I was first caller last week and they took an hour to answer. I got a good anwser.
Workcover are pretty impossible to deal with.
The ATO, Fairwork and Workcover all have different definitions for employee and what is classified as a small business.
The Modern Award system is quite good and clear about most things.
I would be happy to discuss further.
Tiffany Waters, ATO over 1 year ago
Thanks Stuart,

These are great insights and I've noted them for the squad. Just following up on your comment about the different classifications of small business across agencies, what impact is this having for small business owners?
DoyleS over 1 year ago
I'm in this position at the moment and I agree with stuart1064's views.

Everyone you contact, including my accountant, has a different perspective and you're given a variety of answers to a simple question. I don't know if this is overly simplistic, but I find the "wizard" on the licensing portal really helpful. Could something like that be setup so that you can add your industry etc and answers to the above questions (and others) and it will generate the batch of documents you need to read and the best people / agencies for you to speak with.

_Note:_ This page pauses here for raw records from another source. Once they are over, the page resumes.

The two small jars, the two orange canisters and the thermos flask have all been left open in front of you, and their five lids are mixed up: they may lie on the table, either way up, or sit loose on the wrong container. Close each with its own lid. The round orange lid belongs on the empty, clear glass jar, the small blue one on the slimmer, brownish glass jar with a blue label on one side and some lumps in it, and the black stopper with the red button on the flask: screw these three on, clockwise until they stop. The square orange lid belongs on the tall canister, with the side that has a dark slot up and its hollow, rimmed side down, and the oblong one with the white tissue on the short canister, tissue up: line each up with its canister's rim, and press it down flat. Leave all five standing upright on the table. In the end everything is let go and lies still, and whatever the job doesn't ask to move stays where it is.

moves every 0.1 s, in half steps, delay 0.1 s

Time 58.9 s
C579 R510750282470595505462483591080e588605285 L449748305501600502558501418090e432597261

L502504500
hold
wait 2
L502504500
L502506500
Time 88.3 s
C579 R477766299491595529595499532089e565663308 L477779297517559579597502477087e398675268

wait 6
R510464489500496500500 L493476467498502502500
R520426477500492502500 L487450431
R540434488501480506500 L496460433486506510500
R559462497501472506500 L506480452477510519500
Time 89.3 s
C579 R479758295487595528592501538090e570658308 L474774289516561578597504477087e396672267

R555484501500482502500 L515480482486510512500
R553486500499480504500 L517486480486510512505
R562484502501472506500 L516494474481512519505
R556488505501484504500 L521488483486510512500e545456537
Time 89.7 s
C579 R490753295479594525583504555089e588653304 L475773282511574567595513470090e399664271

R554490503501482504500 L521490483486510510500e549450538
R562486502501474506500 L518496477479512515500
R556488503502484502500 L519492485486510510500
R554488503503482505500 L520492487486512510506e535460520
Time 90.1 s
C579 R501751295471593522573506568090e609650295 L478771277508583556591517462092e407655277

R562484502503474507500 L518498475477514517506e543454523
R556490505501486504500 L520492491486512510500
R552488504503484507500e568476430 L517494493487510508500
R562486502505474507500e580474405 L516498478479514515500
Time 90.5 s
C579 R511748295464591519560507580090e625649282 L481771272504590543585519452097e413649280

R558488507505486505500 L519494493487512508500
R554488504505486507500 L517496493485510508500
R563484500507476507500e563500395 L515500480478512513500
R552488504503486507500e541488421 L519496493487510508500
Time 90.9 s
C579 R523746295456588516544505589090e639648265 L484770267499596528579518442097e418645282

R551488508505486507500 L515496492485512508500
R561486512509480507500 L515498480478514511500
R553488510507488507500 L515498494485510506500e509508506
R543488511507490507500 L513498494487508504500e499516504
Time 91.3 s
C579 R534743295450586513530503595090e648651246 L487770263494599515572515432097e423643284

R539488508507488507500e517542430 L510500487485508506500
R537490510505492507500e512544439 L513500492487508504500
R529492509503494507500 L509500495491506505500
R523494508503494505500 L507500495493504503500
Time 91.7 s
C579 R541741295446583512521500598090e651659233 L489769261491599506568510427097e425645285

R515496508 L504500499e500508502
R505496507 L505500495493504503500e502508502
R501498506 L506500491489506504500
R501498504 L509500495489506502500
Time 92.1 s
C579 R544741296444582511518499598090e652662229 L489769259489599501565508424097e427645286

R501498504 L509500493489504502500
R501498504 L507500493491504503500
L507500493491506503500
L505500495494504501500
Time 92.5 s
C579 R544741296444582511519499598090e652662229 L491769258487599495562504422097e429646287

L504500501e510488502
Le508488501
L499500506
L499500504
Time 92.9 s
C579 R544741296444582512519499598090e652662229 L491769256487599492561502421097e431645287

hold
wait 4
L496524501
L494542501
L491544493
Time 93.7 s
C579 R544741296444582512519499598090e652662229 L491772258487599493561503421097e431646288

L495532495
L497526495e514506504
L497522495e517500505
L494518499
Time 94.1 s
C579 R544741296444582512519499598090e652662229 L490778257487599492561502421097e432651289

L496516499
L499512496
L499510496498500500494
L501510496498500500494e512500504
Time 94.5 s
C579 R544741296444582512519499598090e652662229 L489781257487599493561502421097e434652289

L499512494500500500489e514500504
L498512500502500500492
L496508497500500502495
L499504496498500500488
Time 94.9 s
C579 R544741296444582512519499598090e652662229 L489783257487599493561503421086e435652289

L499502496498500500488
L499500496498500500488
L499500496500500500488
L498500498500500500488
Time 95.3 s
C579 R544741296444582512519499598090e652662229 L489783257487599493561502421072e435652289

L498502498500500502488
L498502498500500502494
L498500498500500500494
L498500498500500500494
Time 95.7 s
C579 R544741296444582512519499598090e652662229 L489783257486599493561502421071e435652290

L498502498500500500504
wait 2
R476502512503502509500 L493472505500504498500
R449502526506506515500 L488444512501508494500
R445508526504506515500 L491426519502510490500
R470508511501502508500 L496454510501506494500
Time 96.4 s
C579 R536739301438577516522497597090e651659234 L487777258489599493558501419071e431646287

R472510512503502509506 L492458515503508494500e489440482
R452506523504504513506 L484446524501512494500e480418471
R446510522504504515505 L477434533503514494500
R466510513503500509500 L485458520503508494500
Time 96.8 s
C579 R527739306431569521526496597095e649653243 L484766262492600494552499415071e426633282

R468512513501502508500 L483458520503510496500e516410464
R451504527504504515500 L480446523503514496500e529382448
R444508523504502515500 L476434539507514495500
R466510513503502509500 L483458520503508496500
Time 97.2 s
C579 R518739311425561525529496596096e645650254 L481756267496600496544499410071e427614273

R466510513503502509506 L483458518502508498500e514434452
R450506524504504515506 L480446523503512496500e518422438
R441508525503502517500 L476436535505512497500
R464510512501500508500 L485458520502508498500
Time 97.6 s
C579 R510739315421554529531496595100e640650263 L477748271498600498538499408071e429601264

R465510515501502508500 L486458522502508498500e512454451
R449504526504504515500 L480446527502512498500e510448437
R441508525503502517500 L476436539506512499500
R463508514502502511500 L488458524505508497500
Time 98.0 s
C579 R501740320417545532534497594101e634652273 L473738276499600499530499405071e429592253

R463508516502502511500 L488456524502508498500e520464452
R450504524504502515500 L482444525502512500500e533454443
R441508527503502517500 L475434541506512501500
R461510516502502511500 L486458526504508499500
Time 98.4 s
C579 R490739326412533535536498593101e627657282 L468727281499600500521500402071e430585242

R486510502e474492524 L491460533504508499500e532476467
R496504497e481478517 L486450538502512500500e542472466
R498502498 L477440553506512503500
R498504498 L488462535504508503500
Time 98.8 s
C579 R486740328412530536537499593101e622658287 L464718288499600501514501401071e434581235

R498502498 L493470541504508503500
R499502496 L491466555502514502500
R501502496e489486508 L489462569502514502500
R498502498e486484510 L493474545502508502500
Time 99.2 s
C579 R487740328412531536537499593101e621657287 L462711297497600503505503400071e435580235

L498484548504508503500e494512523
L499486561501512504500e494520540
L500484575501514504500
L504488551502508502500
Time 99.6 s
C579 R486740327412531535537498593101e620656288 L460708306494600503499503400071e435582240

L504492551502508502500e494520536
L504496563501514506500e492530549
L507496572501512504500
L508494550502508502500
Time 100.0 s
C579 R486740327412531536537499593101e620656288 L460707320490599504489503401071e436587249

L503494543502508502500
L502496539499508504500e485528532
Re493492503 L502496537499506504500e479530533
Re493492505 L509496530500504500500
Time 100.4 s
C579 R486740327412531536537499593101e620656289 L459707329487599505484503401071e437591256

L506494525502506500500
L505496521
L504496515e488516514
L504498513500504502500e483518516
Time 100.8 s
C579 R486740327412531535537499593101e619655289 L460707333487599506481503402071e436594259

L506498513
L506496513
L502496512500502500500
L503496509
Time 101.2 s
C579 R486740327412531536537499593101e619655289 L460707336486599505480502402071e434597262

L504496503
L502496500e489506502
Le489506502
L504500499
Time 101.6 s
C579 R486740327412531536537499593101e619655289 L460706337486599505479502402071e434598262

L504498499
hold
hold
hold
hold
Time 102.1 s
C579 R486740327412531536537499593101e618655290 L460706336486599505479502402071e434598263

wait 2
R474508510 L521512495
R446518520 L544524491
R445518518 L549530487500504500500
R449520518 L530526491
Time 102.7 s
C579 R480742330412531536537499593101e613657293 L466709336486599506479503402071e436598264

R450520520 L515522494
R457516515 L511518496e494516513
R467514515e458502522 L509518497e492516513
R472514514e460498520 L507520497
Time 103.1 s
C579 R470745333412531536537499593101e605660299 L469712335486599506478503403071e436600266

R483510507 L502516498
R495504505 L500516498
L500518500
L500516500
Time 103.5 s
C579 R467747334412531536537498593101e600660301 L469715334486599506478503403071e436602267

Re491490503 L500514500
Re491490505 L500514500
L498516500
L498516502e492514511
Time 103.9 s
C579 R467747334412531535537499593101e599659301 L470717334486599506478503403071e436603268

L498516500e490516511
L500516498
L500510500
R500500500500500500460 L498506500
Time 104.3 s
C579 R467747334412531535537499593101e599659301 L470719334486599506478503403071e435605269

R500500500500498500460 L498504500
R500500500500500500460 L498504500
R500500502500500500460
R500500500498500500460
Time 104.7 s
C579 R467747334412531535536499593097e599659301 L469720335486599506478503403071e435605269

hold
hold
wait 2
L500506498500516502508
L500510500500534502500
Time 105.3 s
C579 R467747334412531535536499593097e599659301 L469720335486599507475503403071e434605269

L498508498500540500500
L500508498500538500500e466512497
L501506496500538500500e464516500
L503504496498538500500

I also agree that even as the first callers, you're on hold for an extended period of time which makes it very difficult. I appreciate staffing limits however an online chat function would make it easier to go about business whilst waiting for your turn.
Robyn over 1 year ago
Problem is that most employment related questions have to be answered with "it depends" because of the complex rules that have been put in place, either to protect employees from being treated unfairly by employers or to protect the Revenue from people operating outside the rules. Small businesses should be able to access a one stop shop to find out what ALL the requirements are, not just Commonwealth laws but State too. And small businesses should not be expected to know what questions to ask!
Tiffany Waters, ATO over 1 year ago
Thanks Robyn,
Is this something that gets easier as you gain more experience taking on employees? Do we need to do something different for employers new to this vs more experienced employers?
Robyn over 1 year ago
New employers would only need to do certain things once, eg register for PAYGW, whereas existing employers would already have this in place and just need to add a new employee in compliance with the current requirements at the time. For an existing employer, even if you can remember what you did last time you hired someone, which could be months ago, you still also need to know what are the current requirements at any given time (because what you did last time might no longer be correct given changes). As the rules keep changing, it is always a challenge knowing what to do, especially when you don't know what questions to ask. I like the "wizard" suggestion by DoyleS. Perhaps the first question should be "Are you already established as an employer?", and then if you answer yes, the questions about initial setup as an employer are bypassed.
Tiffany Waters, ATO over 1 year ago
Great ideas - thanks Robyn
Tiffany Waters, ATO over 1 year ago
Thank you for your insights and ideas. This information will help the squad understand the problems small business face on this topic and how you think we should fix it. Please keep sharing your insights and ideas.
BroadbandConsultant over 1 year ago
The onerous overheads and liabilities that go with employment mean that there is a bit of a "no man's land" between a one-person operation and an operation of (probably) 8-10 people or more where the overheads can be amortised over a reasonable base of activity.
Peter.Fisher 7 over 1 year ago
I think the current complexities associated with taking on new employees would be simplified by a "one-stop-shop" which amalgamated the various departments concerned with a step-by-step questionnaire to guide small business operators through the employment maze.